In 936, the Holy Roman Empire set up the Billung and Northern marches in Western Pomerania, divided by the Peene. The Liutician federation, in an uprising of 983, managed to regain independence, but broke apart in the course of the 11th century because of internal conflicts.[9][74] Meanwhile, Polish Piasts managed to acquire parts of eastern Pomerania during the late 960s, where the short-lived Diocese of Kołobrzeg (Kolberg) was installed in 1000 AD. The Pomeranians regained independence during the Pomeranian uprising of 1005.[10][12][13][14][15][75][76][77][78][79]

During the first half of the 11th century, the Liuticians participated in the Holy Roman Empire's wars against Piast Poland.[80] The alliance broke off when Poland was defeated,[81] and the Liutician federation broke apart in 1057 during a civil war.[82] The Liutician capital was destroyed by the Germans in 1068/69,[83] making way for the subsequent eastward expansion of their western neighbor, the Obodrite state.

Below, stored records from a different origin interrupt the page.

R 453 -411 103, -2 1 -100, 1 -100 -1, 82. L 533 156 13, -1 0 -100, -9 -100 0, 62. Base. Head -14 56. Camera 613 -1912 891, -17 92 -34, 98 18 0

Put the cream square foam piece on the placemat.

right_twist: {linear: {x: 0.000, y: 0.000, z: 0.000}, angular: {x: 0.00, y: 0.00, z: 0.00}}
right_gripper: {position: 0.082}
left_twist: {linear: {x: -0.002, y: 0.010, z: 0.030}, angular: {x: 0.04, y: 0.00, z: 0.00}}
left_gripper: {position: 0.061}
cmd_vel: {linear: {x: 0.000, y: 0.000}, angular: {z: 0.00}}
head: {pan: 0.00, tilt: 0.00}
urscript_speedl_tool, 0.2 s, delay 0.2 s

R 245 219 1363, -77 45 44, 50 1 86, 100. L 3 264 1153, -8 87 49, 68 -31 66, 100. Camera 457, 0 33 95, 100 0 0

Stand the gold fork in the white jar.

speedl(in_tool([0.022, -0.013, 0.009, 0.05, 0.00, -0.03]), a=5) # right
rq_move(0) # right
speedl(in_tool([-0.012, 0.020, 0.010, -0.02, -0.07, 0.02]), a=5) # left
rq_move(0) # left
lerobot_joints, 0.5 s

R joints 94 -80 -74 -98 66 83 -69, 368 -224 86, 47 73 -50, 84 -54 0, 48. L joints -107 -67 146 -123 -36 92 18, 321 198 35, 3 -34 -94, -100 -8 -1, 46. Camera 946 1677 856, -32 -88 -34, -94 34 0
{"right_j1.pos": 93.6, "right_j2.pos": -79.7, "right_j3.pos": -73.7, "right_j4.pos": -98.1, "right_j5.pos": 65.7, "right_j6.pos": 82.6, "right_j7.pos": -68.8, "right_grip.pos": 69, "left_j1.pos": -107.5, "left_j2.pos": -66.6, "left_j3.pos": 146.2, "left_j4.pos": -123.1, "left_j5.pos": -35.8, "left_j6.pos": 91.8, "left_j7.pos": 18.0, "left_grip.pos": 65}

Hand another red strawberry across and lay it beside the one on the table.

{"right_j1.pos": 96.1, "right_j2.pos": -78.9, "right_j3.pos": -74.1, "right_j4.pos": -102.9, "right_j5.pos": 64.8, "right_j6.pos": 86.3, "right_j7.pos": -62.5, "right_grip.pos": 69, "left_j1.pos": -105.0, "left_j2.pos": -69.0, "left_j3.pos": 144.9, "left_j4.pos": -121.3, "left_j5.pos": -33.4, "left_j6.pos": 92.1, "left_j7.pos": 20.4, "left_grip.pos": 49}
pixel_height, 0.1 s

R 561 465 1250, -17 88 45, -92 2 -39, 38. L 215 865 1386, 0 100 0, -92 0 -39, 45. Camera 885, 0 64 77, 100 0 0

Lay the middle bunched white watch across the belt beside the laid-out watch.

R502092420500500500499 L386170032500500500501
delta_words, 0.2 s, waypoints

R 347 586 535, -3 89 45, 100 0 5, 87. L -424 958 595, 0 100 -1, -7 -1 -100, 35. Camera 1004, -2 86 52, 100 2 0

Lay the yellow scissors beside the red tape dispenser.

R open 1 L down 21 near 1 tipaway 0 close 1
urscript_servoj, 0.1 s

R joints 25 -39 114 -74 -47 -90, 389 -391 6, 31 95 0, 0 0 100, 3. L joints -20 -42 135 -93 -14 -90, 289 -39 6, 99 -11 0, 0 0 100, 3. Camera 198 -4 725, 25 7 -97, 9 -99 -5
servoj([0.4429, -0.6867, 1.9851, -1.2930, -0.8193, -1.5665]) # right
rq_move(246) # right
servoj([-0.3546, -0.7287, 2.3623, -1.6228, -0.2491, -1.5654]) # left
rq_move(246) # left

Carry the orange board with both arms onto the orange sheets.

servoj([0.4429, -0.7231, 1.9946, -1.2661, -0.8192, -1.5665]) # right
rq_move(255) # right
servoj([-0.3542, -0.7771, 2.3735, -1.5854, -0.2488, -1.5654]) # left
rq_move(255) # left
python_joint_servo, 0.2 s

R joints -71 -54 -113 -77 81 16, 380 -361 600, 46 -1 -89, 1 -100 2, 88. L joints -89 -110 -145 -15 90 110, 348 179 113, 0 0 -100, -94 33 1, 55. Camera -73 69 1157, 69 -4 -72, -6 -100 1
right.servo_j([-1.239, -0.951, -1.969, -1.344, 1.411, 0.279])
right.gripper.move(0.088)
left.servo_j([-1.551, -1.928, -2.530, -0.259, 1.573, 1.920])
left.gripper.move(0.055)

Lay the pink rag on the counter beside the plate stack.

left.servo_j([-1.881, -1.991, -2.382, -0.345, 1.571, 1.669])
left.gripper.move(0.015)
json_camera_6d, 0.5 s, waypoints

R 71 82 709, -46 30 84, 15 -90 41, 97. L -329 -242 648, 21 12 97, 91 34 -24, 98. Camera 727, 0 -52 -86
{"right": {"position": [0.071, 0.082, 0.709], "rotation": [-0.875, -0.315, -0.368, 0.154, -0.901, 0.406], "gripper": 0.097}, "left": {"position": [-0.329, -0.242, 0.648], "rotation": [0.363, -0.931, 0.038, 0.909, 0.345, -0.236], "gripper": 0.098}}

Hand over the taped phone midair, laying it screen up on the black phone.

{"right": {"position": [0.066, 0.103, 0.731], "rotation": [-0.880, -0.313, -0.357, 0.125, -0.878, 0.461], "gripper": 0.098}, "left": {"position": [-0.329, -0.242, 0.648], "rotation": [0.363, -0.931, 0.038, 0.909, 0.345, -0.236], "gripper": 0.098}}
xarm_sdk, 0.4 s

In 1093, the Luticians,[84] Pomeranians[84] and Rani[84] had to pay tribute to Obodrite prince Henry.[85]

Timeline 600–1100

Stone ships at the site of an early medieval Scandinavian settlement, Altes Lager Menzlin near Anklam

High Middle Ages

Cathedral, Kammin (Cammin, Kamien Pomorski), see of the Roman Catholic Diocese of Kammin, set up in 1140 in Wollin (Wolin)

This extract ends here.